Too fast! The precision, ease and affordablity (a CRISPR-CAS 9 kit costs $100), worried University of Berkeley scientist Jennifer Doudna, co-discover of the technique. She led a group of 18 – including scientists who use CRISPR and two ethicists – to pen a letter to Science magazine in March. They recommended steps be taken to “strongly discourage … attempts at germline [embryo] genome modification for clinical application in humans, while societal, environmental, and ethical implications of such activity are discussed among scientific and governmental organisations”.
Biotechnology researchers imposed a moratorium on genetic engineering at the 1975 Asilomar Conference on Recombinant DNA. The US Recombinant DNA Advisory Committee, which reviews every proposed clinical trial of gene therapy (and of which I am a member) was also established at this time.
This was once the stuff of science fiction. No longer.
“Germline” genetic modification is code for engineering embryos. It has been rejected by every political, religious and ethical body that has considered it. In Australia and much of Western Europe, it is legally banned. The US does not have a legal ban. US companies such as OvaScience in Massachusetts, experiment on human egg cells and embryos with a view to eliminating disease genes.

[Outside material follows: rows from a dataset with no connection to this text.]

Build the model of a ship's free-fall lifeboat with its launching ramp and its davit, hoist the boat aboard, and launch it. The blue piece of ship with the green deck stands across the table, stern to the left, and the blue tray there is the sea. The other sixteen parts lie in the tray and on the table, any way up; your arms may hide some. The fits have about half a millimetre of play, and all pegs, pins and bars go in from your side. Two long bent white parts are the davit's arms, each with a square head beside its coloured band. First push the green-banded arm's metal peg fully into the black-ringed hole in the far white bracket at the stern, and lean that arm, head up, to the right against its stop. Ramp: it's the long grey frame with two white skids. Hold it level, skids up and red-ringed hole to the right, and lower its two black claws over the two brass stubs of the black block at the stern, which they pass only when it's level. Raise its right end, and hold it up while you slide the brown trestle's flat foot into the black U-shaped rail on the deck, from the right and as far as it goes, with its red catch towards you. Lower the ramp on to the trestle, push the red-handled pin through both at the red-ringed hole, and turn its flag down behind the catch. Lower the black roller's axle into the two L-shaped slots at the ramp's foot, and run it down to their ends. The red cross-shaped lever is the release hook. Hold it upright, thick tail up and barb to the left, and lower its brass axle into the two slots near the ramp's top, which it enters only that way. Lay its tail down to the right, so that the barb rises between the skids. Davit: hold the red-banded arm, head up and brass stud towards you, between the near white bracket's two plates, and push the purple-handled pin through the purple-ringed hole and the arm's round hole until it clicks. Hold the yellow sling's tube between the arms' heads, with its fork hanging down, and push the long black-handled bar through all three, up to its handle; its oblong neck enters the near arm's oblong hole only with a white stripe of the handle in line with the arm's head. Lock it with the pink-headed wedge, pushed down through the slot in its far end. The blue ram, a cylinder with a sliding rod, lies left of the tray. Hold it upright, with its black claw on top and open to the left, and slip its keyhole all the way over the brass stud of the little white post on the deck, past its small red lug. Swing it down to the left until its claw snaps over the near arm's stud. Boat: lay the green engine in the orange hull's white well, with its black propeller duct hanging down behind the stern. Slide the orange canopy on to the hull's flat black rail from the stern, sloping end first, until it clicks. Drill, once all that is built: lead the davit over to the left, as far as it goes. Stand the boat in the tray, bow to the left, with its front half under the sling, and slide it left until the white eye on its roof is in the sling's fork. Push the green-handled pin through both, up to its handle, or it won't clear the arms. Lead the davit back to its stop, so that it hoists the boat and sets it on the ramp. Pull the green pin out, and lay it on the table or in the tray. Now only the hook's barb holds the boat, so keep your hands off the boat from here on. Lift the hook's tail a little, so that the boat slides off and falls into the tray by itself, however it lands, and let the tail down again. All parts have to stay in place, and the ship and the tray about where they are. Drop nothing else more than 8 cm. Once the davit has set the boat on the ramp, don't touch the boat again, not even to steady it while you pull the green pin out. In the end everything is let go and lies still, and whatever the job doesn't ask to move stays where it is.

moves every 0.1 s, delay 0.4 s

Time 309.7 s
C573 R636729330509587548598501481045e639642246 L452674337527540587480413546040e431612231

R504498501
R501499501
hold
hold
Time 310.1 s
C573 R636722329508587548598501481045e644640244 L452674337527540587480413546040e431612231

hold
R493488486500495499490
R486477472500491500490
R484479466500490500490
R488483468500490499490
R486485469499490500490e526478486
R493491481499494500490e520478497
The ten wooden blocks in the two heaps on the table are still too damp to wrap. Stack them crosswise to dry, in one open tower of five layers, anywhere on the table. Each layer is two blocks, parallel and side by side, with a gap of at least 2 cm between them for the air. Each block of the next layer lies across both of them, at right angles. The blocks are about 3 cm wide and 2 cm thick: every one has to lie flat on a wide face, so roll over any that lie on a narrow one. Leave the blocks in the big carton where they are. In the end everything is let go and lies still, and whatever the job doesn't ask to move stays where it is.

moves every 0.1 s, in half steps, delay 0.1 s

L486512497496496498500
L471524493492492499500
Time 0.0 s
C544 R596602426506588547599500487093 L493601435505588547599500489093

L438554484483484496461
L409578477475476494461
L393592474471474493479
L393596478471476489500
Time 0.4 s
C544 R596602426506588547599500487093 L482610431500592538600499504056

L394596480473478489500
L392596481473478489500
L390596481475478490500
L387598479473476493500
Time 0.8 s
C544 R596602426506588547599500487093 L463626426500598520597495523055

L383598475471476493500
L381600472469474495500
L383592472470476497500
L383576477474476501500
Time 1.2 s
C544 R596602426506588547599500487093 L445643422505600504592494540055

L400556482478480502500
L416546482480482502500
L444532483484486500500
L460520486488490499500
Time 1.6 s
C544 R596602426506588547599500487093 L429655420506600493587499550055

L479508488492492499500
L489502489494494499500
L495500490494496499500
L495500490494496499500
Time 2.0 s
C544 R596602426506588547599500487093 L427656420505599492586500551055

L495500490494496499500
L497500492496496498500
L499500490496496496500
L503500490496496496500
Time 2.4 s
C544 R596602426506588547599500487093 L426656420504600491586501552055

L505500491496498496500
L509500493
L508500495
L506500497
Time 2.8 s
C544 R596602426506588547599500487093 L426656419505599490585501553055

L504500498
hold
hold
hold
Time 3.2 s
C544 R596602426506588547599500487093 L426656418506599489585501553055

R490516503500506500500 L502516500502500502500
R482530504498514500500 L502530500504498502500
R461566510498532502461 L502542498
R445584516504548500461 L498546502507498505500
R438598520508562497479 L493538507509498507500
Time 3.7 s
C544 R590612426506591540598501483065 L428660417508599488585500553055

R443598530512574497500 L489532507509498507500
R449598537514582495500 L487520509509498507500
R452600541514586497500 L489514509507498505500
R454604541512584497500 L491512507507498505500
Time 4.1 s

This was once the stuff of science fiction. No longer. The week after Doudna’s letter to Science, Chinese scientists reported they had attempted to correct beta thalassemia, a blood disease, by using CRISPR to edit the defective gene in human embryos. They deflected some criticism by using embryos rejected by an IVF lab (because they had been fertilised by two sperm) that would never be implanted in a womb.
But CRISPR did not live up to its reputation. It worked on only a fraction of the 86 “edited” embryos. In other cases random sections of DNA were altered which would have disastrous consequences for the embryo. Despite this failure the Chinese and the US are continuing to refine the technique.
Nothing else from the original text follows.